In this thesis, extensive experiments are firstly conducted to characterize the performance of using the emerging IEEE 802.15.4-2011 ultra wideband (UWB) for indoor localization, and the results demonstrate the accuracy and precision of using time of arrival measurements for ranging applications. A multipath propagation controlling technique is synthesized which considers the relationship between transmit power, transmission range and signal-to-noise ratio. The methodology includes a novel bilateral transmitter output power control algorithm which is demonstrated to be able to stabilize the multipath channel, and enable sub 5cm instant ranging accuracy in line of sight conditions.
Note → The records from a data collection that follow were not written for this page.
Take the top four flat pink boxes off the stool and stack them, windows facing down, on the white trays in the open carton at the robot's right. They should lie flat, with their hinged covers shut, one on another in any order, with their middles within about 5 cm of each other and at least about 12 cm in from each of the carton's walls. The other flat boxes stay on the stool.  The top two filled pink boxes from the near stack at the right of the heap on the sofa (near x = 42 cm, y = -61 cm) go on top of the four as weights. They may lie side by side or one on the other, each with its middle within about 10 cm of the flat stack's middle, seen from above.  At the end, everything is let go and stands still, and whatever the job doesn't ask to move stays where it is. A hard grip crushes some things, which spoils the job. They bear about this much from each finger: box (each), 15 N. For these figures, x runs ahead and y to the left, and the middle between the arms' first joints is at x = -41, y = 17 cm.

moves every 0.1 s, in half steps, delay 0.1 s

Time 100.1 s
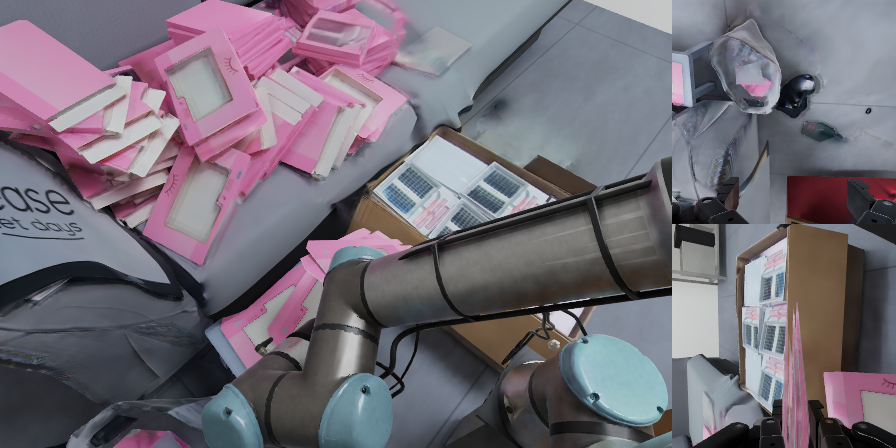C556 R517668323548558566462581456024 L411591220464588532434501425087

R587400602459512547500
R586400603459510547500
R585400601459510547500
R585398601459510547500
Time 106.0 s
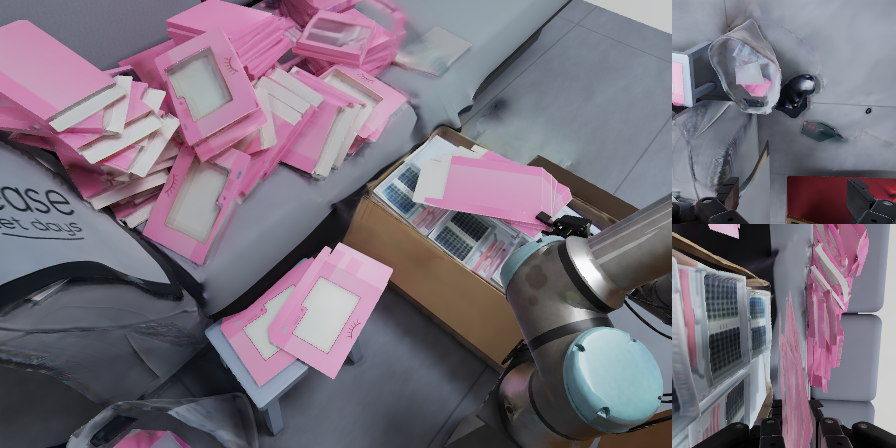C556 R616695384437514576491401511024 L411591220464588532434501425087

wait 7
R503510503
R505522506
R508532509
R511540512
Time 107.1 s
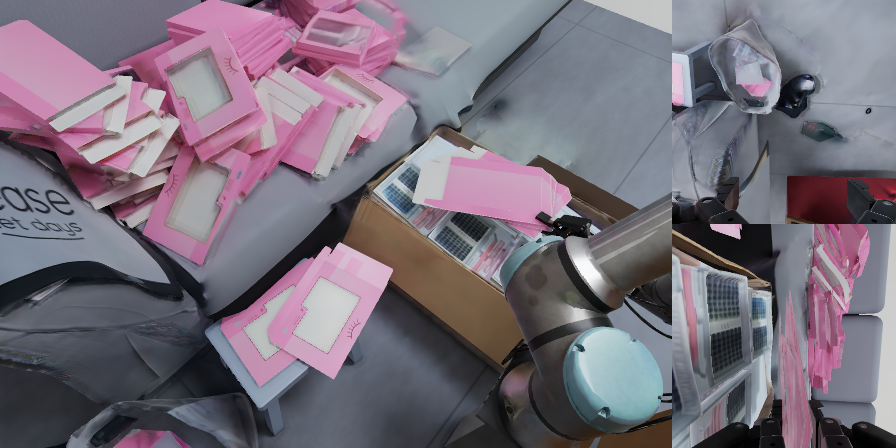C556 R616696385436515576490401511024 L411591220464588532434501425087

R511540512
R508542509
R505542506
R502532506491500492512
A fully-coupled architecture is proposed for the localization system using a combination of IEEE 802.15.4-2011 UWB and inertial sensors. This architecture not only implements the position estimation of the object by fusing the UWB and inertial measurements, but enables the nodes in the localization network to mutually share positional and other useful information via the UWB channel. The hybrid system has been demonstrated to be capable of simultaneous local-positioning and remote-tracking of the mobile object. Three fusion algorithms for relative position estimation are proposed, including internal navigation system (INS), INS with UWB ranging correction, and orientation plus ranging. Experimental results show that the INS with UWB correction algorithm achieves an average position accuracy of 0.1883m, and gets 83% and 62% improvements on the accuracy of the INS (1.0994m) and the existing extended Kalman filter tracking algorithm (0.5m), respectively.